The workforce shortage predates these funding gaps, but those make it worse. The reasons people are leaving direct care are well understood. While wages have increased in recent years, direct care work still does not pay particularly well; the median wage for the highest-paid class of direct care workers nationally is $18.16 per hour. Michigan direct care workers earn less than the national average even as the state has taken concrete steps to close the gap. The solution is not complicated: when the state mandates a wage, it must fund it. Fully. On time. Without asking providers to quietly absorb the shortfall through cuts to the very services the wage increase was meant to sustain.
The federal picture compounds the urgency considerably. Under H.R. 1, Michigan must now implement new federal Medicaid requirements including work requirements of 80 hours per month for most recipients and semi-annual re-enrollment instead of annual. MDHHS Director Elizabeth Hertel has estimated hundreds of thousands of Michiganders could lose Medicaid coverage over the next several years as a result. People with disabilities who rely on Medicaid-funded direct care services are not exempt from these pressures. The combination of a state funding gap and a federal policy environment hostile to Medicaid spending is a threat multiplier for the people The Arc of Macomb County serves.
The Michigan Legislature is currently finalizing the FY 2027 budget with a July 1 deadline. The DCW Wage Coalition, a statewide coalition that includes Arc Michigan and dozens of disability rights organizations and service providers, has called on lawmakers to take four specific actions: fully fund the $3.40 per hour wage passthrough; address the FY 2026 shortfall that has already left providers holding the bag; fund the FY 2027 increase of $1.27 per hour without repeating the structural gap; and ensure that funding flows to providers in a way that actually reaches workers.
These are not radical asks. They are the logical completion of commitments the state has already made. Michigan made a promise to the workers who get up every morning and show up for our most vulnerable neighbors. The FY 2027 budget is the opportunity to honor it.

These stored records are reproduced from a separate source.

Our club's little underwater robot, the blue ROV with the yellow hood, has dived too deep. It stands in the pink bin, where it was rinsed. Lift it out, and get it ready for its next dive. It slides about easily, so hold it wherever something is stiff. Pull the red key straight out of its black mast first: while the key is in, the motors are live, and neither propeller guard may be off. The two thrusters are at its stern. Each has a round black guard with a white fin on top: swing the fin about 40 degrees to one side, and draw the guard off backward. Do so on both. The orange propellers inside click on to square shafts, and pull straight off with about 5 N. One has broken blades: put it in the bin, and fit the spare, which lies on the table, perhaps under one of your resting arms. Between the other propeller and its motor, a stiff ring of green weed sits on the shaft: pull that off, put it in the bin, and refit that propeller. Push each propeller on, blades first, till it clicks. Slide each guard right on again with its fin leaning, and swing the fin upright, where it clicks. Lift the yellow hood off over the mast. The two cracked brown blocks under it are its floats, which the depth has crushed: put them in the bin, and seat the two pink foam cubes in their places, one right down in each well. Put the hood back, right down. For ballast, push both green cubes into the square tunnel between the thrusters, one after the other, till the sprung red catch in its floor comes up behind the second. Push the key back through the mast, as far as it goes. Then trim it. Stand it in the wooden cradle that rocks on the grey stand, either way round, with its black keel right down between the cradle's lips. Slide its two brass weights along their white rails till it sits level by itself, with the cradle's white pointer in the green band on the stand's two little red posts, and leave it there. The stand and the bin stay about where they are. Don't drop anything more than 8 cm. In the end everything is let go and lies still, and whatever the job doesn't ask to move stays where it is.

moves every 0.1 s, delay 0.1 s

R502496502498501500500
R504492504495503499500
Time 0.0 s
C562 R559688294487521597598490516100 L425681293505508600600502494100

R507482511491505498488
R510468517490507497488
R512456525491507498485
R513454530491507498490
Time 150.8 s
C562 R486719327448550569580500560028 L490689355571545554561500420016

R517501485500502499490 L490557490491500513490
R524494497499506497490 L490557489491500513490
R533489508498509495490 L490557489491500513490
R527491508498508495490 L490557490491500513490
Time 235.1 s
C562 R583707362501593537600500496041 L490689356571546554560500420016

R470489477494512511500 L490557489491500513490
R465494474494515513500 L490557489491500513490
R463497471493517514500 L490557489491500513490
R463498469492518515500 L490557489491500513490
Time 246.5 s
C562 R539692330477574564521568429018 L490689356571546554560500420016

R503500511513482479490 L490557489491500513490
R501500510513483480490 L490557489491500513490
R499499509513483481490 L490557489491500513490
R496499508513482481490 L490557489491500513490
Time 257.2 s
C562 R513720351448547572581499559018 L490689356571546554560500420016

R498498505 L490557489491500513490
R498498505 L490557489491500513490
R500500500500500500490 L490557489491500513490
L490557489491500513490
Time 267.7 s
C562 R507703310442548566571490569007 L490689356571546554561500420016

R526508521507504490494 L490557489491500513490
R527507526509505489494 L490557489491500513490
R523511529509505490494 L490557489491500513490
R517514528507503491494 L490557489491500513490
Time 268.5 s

The people with disabilities I work with every day in Macomb County did not choose to need support. But they did choose Michigan. They want to live here, to be part of their communities, to build their lives. They deserve a state that chooses them back. That starts with making sure the people who care for them can afford to stay.
Lisa P. Lepine, B.A., J.D., is Executive Director of The Arc of Macomb County, which supports people with intellectual and developmental disabilities and their families throughout Macomb County.